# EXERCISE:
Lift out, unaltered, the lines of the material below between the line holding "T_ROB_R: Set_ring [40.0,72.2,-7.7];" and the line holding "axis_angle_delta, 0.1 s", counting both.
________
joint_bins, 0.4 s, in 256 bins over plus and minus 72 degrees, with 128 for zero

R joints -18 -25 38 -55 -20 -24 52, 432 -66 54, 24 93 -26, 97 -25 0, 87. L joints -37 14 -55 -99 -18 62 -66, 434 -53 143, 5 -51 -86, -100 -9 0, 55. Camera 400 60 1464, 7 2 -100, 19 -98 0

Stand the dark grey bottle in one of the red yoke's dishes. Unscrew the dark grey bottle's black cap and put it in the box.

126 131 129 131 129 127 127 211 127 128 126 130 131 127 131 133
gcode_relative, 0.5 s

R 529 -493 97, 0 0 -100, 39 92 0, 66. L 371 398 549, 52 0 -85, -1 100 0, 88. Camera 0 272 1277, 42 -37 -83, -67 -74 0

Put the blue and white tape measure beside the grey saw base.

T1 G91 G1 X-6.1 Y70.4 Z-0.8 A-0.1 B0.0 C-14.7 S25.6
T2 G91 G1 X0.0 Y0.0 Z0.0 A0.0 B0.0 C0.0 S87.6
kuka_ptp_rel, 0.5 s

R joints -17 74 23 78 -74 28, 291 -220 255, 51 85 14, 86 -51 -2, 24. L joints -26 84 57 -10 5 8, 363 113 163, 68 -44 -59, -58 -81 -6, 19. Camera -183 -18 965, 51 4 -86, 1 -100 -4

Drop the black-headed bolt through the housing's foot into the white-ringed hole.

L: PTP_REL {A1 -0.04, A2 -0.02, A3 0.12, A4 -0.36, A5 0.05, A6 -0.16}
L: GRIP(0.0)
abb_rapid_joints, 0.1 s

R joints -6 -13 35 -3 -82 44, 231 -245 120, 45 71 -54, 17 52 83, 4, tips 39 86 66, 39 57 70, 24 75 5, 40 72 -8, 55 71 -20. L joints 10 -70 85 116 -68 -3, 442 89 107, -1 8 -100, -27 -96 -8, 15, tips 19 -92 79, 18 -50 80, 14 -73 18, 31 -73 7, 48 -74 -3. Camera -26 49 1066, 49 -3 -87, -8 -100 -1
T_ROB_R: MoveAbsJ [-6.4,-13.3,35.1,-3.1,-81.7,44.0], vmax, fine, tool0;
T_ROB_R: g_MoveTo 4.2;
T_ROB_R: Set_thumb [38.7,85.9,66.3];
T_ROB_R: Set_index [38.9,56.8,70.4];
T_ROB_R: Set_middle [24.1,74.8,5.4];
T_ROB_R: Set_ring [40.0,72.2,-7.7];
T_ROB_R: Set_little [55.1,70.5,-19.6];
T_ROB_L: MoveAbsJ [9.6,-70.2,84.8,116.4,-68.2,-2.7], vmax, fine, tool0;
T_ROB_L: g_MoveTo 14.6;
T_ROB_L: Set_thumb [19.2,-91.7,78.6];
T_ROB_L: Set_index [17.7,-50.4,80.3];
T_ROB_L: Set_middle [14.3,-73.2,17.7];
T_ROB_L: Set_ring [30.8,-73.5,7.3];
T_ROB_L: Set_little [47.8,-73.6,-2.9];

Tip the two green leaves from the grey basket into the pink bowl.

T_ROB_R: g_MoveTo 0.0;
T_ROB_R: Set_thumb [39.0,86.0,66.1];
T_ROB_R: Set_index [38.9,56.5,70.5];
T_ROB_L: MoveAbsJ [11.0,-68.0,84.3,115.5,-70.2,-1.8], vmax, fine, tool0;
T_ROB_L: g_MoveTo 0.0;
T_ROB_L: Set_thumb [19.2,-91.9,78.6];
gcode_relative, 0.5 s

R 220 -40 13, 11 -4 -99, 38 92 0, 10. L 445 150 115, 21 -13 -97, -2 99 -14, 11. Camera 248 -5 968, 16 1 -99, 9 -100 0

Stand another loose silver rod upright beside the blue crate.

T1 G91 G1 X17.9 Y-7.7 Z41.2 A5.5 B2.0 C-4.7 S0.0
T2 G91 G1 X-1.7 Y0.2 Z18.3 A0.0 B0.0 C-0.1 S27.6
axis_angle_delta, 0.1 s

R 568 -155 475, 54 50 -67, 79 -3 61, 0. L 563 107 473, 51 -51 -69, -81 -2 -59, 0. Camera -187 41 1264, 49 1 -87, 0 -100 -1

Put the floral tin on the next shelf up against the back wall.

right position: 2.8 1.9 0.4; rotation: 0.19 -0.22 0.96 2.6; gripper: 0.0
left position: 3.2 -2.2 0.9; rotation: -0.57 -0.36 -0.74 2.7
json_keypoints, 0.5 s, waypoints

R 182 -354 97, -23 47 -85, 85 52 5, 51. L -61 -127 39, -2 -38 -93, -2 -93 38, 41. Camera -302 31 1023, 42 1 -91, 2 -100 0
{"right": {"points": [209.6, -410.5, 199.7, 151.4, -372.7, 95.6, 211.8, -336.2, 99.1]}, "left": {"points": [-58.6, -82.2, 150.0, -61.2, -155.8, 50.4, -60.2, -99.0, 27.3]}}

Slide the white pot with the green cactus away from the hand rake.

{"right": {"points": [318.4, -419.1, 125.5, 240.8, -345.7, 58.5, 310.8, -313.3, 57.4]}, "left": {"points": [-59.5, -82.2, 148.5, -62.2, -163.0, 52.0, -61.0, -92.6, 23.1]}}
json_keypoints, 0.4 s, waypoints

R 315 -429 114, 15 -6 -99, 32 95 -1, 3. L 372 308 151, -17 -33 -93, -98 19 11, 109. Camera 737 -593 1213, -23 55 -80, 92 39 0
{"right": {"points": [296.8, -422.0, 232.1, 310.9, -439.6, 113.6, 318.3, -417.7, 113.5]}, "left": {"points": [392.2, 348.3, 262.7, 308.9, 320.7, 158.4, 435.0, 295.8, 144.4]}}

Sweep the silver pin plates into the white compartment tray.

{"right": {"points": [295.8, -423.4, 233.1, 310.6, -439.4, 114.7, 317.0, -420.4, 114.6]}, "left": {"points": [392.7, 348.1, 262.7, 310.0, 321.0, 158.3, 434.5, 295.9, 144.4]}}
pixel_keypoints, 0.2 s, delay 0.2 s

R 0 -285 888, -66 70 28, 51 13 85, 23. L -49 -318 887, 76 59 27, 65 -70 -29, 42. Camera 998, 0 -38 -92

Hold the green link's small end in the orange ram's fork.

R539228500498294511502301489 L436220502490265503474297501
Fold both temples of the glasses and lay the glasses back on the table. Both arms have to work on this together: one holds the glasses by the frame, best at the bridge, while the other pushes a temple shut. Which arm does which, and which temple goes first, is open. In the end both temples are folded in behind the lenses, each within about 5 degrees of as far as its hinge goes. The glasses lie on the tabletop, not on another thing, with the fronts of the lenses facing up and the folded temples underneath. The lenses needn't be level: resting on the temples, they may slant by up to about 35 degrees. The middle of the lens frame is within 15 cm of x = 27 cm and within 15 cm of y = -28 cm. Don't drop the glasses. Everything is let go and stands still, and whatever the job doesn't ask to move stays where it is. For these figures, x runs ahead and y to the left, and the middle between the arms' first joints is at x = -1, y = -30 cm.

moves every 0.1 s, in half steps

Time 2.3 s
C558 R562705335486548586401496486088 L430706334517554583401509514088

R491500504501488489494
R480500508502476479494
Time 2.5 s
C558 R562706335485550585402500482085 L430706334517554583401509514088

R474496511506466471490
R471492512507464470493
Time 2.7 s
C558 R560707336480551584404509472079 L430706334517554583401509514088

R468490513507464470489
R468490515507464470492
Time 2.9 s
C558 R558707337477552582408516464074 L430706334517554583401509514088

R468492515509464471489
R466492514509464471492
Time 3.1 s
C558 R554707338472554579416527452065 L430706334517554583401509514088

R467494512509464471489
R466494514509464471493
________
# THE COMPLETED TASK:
T_ROB_R: Set_ring [40.0,72.2,-7.7];
T_ROB_R: Set_little [55.1,70.5,-19.6];
T_ROB_L: MoveAbsJ [9.6,-70.2,84.8,116.4,-68.2,-2.7], vmax, fine, tool0;
T_ROB_L: g_MoveTo 14.6;
T_ROB_L: Set_thumb [19.2,-91.7,78.6];
T_ROB_L: Set_index [17.7,-50.4,80.3];
T_ROB_L: Set_middle [14.3,-73.2,17.7];
T_ROB_L: Set_ring [30.8,-73.5,7.3];
T_ROB_L: Set_little [47.8,-73.6,-2.9];

Tip the two green leaves from the grey basket into the pink bowl.

T_ROB_R: g_MoveTo 0.0;
T_ROB_R: Set_thumb [39.0,86.0,66.1];
T_ROB_R: Set_index [38.9,56.5,70.5];
T_ROB_L: MoveAbsJ [11.0,-68.0,84.3,115.5,-70.2,-1.8], vmax, fine, tool0;
T_ROB_L: g_MoveTo 0.0;
T_ROB_L: Set_thumb [19.2,-91.9,78.6];
gcode_relative, 0.5 s

R 220 -40 13, 11 -4 -99, 38 92 0, 10. L 445 150 115, 21 -13 -97, -2 99 -14, 11. Camera 248 -5 968, 16 1 -99, 9 -100 0

Stand another loose silver rod upright beside the blue crate.

T1 G91 G1 X17.9 Y-7.7 Z41.2 A5.5 B2.0 C-4.7 S0.0
T2 G91 G1 X-1.7 Y0.2 Z18.3 A0.0 B0.0 C-0.1 S27.6
axis_angle_delta, 0.1 s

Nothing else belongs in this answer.